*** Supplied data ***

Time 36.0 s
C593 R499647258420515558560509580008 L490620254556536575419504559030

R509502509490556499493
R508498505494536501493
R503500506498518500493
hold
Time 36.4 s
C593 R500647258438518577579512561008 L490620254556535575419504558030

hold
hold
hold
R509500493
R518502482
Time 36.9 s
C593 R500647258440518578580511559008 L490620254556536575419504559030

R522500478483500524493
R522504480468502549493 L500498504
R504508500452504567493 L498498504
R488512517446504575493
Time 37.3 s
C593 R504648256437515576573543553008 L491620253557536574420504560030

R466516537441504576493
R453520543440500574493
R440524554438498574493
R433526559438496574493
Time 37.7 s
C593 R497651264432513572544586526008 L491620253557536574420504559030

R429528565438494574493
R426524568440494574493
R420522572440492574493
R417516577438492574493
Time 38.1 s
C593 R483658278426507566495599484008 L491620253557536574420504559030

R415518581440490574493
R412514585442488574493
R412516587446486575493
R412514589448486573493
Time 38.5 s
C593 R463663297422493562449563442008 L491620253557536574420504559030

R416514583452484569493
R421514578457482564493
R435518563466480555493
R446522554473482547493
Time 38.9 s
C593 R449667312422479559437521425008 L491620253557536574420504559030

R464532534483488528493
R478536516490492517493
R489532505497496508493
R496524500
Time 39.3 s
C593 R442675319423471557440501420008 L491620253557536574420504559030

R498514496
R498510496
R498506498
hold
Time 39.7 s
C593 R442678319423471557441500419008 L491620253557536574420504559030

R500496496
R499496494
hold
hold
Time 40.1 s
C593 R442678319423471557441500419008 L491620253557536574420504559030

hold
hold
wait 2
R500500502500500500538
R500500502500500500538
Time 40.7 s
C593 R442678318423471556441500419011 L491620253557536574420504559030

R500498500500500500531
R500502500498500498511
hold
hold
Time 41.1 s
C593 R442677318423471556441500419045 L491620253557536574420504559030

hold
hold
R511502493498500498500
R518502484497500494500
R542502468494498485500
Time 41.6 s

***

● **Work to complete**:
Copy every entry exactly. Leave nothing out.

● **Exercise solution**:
Time 36.0 s
C593 R499647258420515558560509580008 L490620254556536575419504559030

R509502509490556499493
R508498505494536501493
R503500506498518500493
hold
Time 36.4 s
C593 R500647258438518577579512561008 L490620254556535575419504558030

hold
hold
hold
R509500493
R518502482
Time 36.9 s
C593 R500647258440518578580511559008 L490620254556536575419504559030

R522500478483500524493
R522504480468502549493 L500498504
R504508500452504567493 L498498504
R488512517446504575493
Time 37.3 s
C593 R504648256437515576573543553008 L491620253557536574420504560030

R466516537441504576493
R453520543440500574493
R440524554438498574493
R433526559438496574493
Time 37.7 s
C593 R497651264432513572544586526008 L491620253557536574420504559030

R429528565438494574493
R426524568440494574493
R420522572440492574493
R417516577438492574493
Time 38.1 s
C593 R483658278426507566495599484008 L491620253557536574420504559030

R415518581440490574493
R412514585442488574493
R412516587446486575493
R412514589448486573493
Time 38.5 s
C593 R463663297422493562449563442008 L491620253557536574420504559030

R416514583452484569493
R421514578457482564493
R435518563466480555493
R446522554473482547493
Time 38.9 s
C593 R449667312422479559437521425008 L491620253557536574420504559030

R464532534483488528493
R478536516490492517493
R489532505497496508493
R496524500
Time 39.3 s
C593 R442675319423471557440501420008 L491620253557536574420504559030

R498514496
R498510496
R498506498
hold
Time 39.7 s
C593 R442678319423471557441500419008 L491620253557536574420504559030

R500496496
R499496494
hold
hold
Time 40.1 s
C593 R442678319423471557441500419008 L491620253557536574420504559030

hold
hold
wait 2
R500500502500500500538
R500500502500500500538
Time 40.7 s
C593 R442678318423471556441500419011 L491620253557536574420504559030

R500498500500500500531
R500502500498500498511
hold
hold
Time 41.1 s
C593 R442677318423471556441500419045 L491620253557536574420504559030

hold
hold
R511502493498500498500
R518502484497500494500
R542502468494498485500
Time 41.6 s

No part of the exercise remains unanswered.